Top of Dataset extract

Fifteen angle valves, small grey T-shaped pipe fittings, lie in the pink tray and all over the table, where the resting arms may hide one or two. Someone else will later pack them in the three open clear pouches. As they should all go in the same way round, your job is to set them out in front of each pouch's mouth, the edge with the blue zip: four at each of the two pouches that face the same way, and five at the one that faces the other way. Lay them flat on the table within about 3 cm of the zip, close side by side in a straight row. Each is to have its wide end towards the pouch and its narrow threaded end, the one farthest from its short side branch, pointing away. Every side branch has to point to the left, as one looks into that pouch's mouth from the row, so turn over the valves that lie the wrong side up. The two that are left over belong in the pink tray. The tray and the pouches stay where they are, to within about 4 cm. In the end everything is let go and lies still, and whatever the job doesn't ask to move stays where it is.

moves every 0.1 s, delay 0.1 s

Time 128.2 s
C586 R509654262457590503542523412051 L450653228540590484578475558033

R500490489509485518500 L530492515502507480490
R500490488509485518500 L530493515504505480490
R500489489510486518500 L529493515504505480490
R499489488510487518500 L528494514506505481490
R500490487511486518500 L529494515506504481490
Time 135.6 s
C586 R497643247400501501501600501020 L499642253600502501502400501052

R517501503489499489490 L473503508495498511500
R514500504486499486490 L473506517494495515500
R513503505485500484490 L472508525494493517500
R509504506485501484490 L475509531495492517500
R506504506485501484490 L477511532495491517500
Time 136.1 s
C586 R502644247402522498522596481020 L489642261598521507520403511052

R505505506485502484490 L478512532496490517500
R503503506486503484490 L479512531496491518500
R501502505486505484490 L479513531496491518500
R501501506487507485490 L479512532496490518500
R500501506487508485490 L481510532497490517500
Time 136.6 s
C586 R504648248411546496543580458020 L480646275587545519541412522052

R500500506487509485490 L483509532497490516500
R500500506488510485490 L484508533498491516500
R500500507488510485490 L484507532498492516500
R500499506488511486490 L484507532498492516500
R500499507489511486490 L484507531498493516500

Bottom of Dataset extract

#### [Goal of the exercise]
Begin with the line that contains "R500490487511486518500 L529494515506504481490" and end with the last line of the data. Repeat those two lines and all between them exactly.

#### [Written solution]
R500490487511486518500 L529494515506504481490
Time 135.6 s
C586 R497643247400501501501600501020 L499642253600502501502400501052

R517501503489499489490 L473503508495498511500
R514500504486499486490 L473506517494495515500
R513503505485500484490 L472508525494493517500
R509504506485501484490 L475509531495492517500
R506504506485501484490 L477511532495491517500
Time 136.1 s
C586 R502644247402522498522596481020 L489642261598521507520403511052

R505505506485502484490 L478512532496490517500
R503503506486503484490 L479512531496491518500
R501502505486505484490 L479513531496491518500
R501501506487507485490 L479512532496490518500
R500501506487508485490 L481510532497490517500
Time 136.6 s
C586 R504648248411546496543580458020 L480646275587545519541412522052

R500500506487509485490 L483509532497490516500
R500500506488510485490 L484508533498491516500
R500500507488510485490 L484507532498492516500
R500499506488511486490 L484507532498492516500
R500499507489511486490 L484507531498493516500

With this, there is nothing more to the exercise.